1 ... Amorphous silicon 2 ... Island nickel film 3 ... Crystalline silicon 4 ... Grain boundary 5: Area where crystallization has not progressed 6 ... Semiconductor area 7: Gate wiring

─────────────────────────────────────────────────── ─── Continuation of the front page (51) Int.Cl. ⁷ Identification code FI H01L 29/786 (72) Inventor Kenji Fukunaga 398 Hase, Atsugi, Kanagawa Semiconductor Energy Laboratory Co., Ltd. (72) Inventor Yasuhiko Takemura Kanagawa 398, Hase, Atsugi, Japan (56) References: Semiconductor Energy Laboratory Co., Ltd. (56) Reference JP-A-63-142807 (JP, A) JP-A-63-56912 (JP, A) JP-A-2-228043 (JP, A) JP-A-2-140915 (JP, A) JP-A-2-27320 (JP, A) JP-B-45-22173 (JP, B1) JP3186621 (JP, B2) Gang Liu and Stephen J. Fonash, Poly crystalline silicon thin film transistors on Corning 7059 glass substrates using short time ,, Appl.

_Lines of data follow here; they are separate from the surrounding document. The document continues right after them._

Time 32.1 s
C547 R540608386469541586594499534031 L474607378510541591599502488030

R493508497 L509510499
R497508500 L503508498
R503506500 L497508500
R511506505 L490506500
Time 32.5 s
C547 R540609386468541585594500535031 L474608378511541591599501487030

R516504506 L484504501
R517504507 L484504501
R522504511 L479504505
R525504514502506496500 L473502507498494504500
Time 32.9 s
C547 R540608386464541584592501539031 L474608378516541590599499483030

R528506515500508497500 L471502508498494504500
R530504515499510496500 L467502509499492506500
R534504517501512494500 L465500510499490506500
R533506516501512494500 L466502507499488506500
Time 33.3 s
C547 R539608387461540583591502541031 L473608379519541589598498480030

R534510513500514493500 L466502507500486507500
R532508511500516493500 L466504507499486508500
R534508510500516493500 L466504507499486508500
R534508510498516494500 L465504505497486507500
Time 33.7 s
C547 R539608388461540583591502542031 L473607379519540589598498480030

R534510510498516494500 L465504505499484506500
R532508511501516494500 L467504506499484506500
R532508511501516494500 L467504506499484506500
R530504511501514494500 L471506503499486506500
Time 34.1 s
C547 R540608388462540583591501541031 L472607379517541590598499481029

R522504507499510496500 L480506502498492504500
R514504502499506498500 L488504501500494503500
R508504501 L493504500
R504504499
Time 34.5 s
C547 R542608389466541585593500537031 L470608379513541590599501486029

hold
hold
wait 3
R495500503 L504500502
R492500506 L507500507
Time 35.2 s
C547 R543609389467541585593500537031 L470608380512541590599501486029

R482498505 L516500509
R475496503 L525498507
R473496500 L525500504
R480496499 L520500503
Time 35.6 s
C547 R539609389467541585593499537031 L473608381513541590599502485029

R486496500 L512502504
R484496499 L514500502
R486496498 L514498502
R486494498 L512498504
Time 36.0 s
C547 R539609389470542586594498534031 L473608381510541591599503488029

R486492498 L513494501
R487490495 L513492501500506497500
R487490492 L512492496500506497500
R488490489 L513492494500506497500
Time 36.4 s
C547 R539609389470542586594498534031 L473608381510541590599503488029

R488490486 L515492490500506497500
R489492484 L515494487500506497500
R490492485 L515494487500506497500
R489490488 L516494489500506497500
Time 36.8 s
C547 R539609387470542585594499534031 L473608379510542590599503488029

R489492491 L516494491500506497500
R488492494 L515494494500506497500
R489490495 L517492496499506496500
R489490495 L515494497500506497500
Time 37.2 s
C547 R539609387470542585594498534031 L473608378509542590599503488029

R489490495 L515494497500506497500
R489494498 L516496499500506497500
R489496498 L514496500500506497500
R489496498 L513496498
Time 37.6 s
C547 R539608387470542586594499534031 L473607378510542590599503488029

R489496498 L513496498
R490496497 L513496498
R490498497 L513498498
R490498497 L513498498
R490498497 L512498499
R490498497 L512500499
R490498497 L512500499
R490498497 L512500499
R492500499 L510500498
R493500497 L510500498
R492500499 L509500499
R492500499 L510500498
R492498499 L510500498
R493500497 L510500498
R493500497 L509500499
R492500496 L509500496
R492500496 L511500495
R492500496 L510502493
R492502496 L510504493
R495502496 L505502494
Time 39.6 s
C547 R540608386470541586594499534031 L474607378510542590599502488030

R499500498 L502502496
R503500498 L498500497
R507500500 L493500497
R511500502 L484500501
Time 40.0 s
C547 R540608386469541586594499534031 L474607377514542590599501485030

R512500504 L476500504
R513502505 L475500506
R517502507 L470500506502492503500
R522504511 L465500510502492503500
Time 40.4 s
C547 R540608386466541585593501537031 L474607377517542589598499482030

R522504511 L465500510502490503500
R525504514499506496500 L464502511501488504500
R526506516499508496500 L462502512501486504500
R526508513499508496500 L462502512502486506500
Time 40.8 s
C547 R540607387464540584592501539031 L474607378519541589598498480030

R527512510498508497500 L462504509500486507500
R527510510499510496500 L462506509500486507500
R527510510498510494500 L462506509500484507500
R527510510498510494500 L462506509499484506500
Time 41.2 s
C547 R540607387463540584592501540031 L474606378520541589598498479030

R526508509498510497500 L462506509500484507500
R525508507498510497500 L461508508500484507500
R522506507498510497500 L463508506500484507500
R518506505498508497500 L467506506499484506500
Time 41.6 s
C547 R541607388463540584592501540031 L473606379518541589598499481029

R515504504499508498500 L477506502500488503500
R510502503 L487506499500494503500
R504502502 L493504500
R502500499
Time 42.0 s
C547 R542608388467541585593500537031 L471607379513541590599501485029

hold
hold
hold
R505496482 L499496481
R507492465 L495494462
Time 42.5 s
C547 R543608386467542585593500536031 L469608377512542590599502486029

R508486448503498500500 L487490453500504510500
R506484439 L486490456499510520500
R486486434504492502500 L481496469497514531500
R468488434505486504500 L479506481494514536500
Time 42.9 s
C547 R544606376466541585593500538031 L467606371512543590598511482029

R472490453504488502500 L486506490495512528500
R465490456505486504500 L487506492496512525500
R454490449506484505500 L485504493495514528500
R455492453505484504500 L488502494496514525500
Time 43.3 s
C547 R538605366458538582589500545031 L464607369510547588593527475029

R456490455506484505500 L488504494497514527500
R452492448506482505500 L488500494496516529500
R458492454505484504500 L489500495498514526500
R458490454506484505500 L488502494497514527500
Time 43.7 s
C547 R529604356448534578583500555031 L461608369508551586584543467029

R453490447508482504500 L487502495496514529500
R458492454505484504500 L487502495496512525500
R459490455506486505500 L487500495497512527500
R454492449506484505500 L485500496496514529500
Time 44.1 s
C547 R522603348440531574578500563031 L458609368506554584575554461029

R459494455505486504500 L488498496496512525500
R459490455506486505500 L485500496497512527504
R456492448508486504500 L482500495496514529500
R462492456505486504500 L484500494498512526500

Phys. Let t. , USA, May 17, 1993, 62 (20), 2554-2556 (58) Fields investigated (Int.Cl. ⁷ , DB name) H01L 29/786 H01L 21/336

Claims (5)

(57) [Claims] 1. A metal element that forms a semiconductor film made of amorphous silicon, forms a mask having an opening on the semiconductor film, and promotes crystallization of silicon on the mask and the semiconductor film in the opening. A film containing a metal element is formed in the opening of the mask by reacting silicon of the semiconductor film with the metal element to form a silicide of the metal element, the mask is removed, and oxidation is performed on the semiconductor film. Forming a protective film made of silicon or silicon nitride, heating the semiconductor film with the protective film left to crystallize, and after the crystallization, heating the semiconductor film in an atmosphere containing chlorine, A method for manufacturing a semiconductor device, which comprises reducing the concentration of the metal element in a semiconductor film. 2. A metal element for forming a semiconductor film made of amorphous silicon, forming a mask having an opening on the semiconductor film, and promoting crystallization of silicon on the mask and the semiconductor film in the opening. And forming a film containing, reacting silicon of the semiconductor film with the metal element in the opening of the mask to form a silicide of the metal element, removing the mask, and oxidizing the surface of the semiconductor film. Then, the semiconductor film whose surface is oxidized is heated to be crystallized, and after the crystallization, the semiconductor film is heated in an atmosphere containing chlorine to reduce the concentration of the metal element in the semiconductor film. A method for manufacturing a semiconductor device, comprising: 3. The metal element for promoting the crystallization of silicon is nickel, iron, cobalt, ruthenium, rhodium, palladium, osmium, iridium, platinum, scandium, titanium, vanadium, chromium, manganese,
The method for manufacturing a semiconductor device according to claim 1, wherein the semiconductor device is made of copper, zinc, gold, or silver. 4. The method for manufacturing a semiconductor device according to claim 1, wherein the atmosphere containing chlorine is an atmosphere using hydrogen chloride, methane chloride, ethane chloride, or ethylene chloride. 5. The concentration of the metal element in the semiconductor film after the concentration reduction is 1 atomic% or less.
5. The method for manufacturing a semiconductor device according to any one of items 4 to 4.